Outside of his academic and work life, Yuyang enjoys exercise, martial arts, video games, and traveling.

Huda Akef, HDFS Grad Student Spotlight, June 2025

Headshot, Huda AkefHuda Akef is a PhD candidate planning to defend her dissertation and graduate in Summer 2025. Before finding her way to HDFS, she started her academic journey with a B.S. in Electronics Engineering with a minor in Computer Science from the American University in Cairo. After working as an engineer for a telecom operator in Egypt for a few years, her emerging interest in the social sciences led her to a renewed academic path in the US. She completed a Master of Education in Human Development and Psychology at the Harvard Graduate School of Education. While applying for PhD programs the following year, she worked as a research assistant in the Social Learning Lab in the Psychology Department at Stanford University, contributing to studies investigating how children’s social interactions shape their learning.
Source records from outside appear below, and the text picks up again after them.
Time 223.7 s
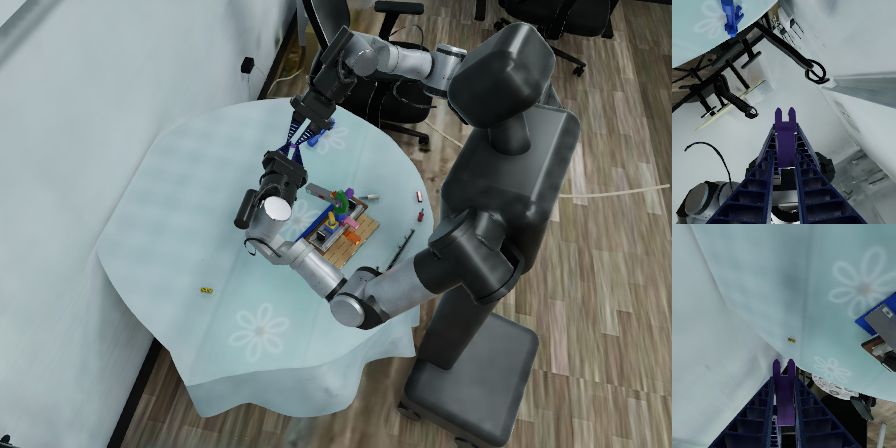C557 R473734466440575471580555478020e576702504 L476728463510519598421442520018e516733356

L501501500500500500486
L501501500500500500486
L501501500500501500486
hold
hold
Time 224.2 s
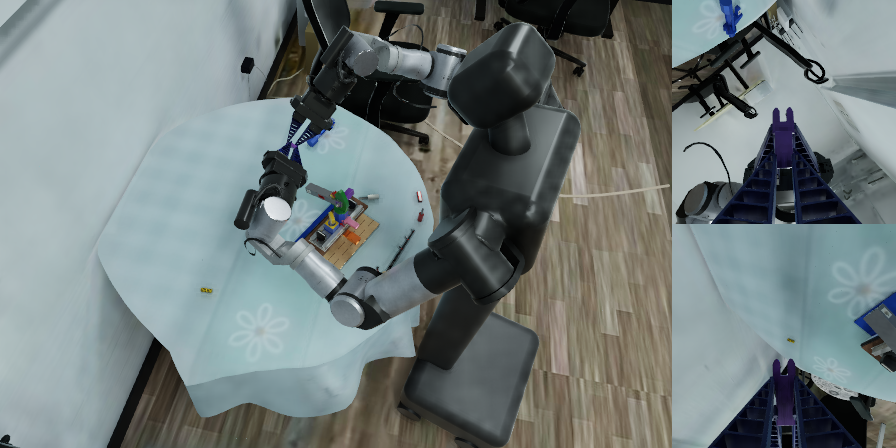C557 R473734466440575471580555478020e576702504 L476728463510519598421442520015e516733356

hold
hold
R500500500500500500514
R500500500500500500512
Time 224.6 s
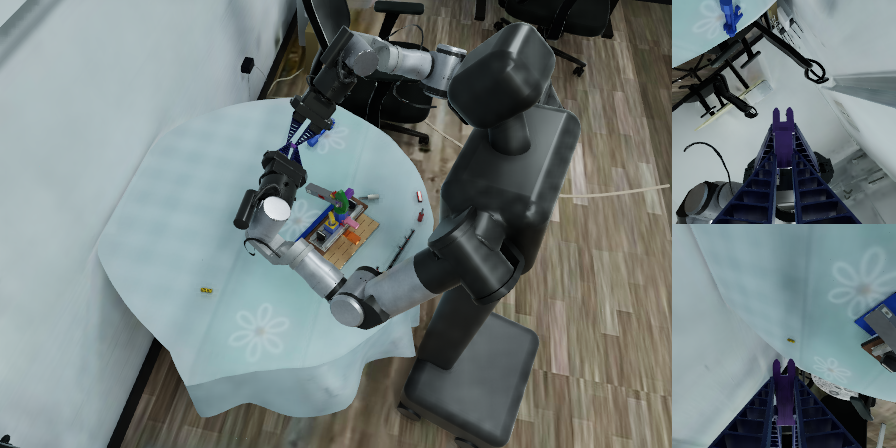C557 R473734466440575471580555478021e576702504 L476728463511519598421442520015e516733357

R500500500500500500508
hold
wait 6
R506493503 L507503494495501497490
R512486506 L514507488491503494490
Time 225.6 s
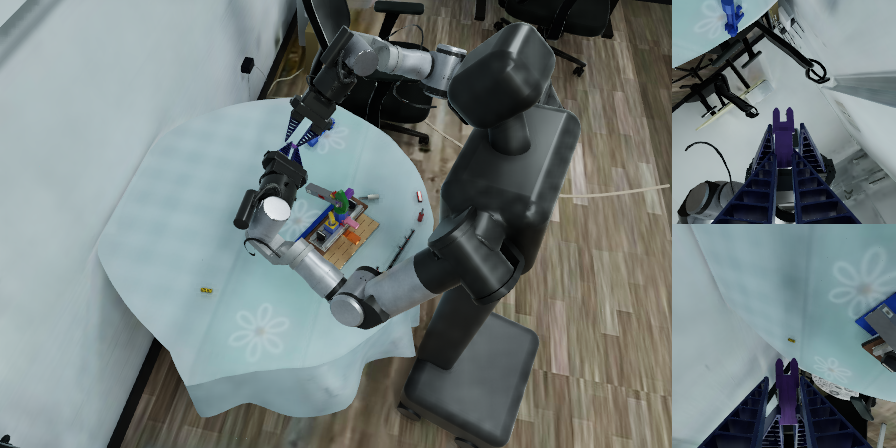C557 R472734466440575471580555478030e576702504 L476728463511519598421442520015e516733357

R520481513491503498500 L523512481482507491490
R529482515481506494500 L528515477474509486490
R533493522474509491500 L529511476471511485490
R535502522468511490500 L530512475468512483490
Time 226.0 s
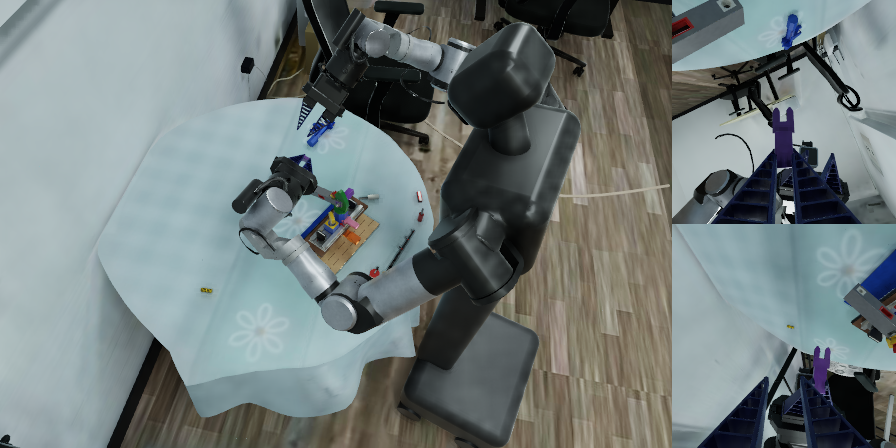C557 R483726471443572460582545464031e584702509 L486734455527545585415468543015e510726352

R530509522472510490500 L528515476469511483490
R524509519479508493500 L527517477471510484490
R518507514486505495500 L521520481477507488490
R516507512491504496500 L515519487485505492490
Huda’s interest in parenting in different cultural contexts drew her to the UConn HDFS PhD program to work with Dr. Charles Super and Dr. Sara Harkness. Recognizing the scarcity of research on Egyptian and Arab families, she designed and implemented a qualitative study to explore child rearing, parenting practices, and parent-child relationships in an upper middle-class community in Cairo, Egypt, while working on her project for the Culture, Health, and Human Development (CHHD) certificate. Building on her analysis of the interview data, she developed her research interests further and gained deeper understanding of how religion informs parenting, shapes family life, and intertwines with culture. Her interest in the intersection of research on religion and families, specifically in understudied Majority World populations, drew her to scholarship from different social science disciplines. In her dissertation, she’s critically examining how religion has been studied in relation to families utilizing a decolonial lens, in addition to examining how religion shapes parental ethnotheories and family life through her interview data with Muslim Egyptian parents. While working on her dissertation, Huda is also working part time at the Social Research Division at Employment and Social Development Canada. As part of a team focusing on disability and accessibility, she’s working on quantitative research projects examining the experiences of persons with disabilities in Canada using national datasets such as the Canadian Survey on Disability and the General Social Survey.

Outside of her academic and work life, Huda enjoys walking with her dog Anisa, listening to many podcasts and audiobooks, watching TV shows, taking on occasional woodworking projects, and tending to her plants indoors in the winter or in her balcony garden over the summer.

Laura Donorfio heads up UConn Waterbury’s 3rd Annual Pride Party

Headshot, Laura Donorfio
Laura Donorfio

Laura Donorfio, Katherine Garcia (undergraduate student), and Joanna Szeto (UConn Alum) organized UConn Waterbury’s 3rd Annual Pride Party (4/1/25). This year’s theme was “Trans Rights are Human Rights” (National Trans Day of Visibility occurs on 5/31) and featured 2 UConn alum and 1 undergraduate student as keynote speakers: Matt Blinstrubas, Executive Director, from Equality CT (2009); Alderman Bilal Tajildeen, 5th District of Waterbury (UConn ‘12), and Tyler Rivera, Waterbury undergraduate student, sharing his life and trans experience. Over 17 community organizations and businesses from across Connecticut participated, sharing LGBTQIA+ resources and opportunities, including the health department with free STI testing. Also, UConn Waterbury’s Career Center, Library, and Student Health and Wellness (SHaW) shared essential LGBTQIA+ resources. Over 100+ students and faculty attended. The goal of the Pride Party is to be educational and to create a campus environment where all identities and all colors feel respected and welcomed.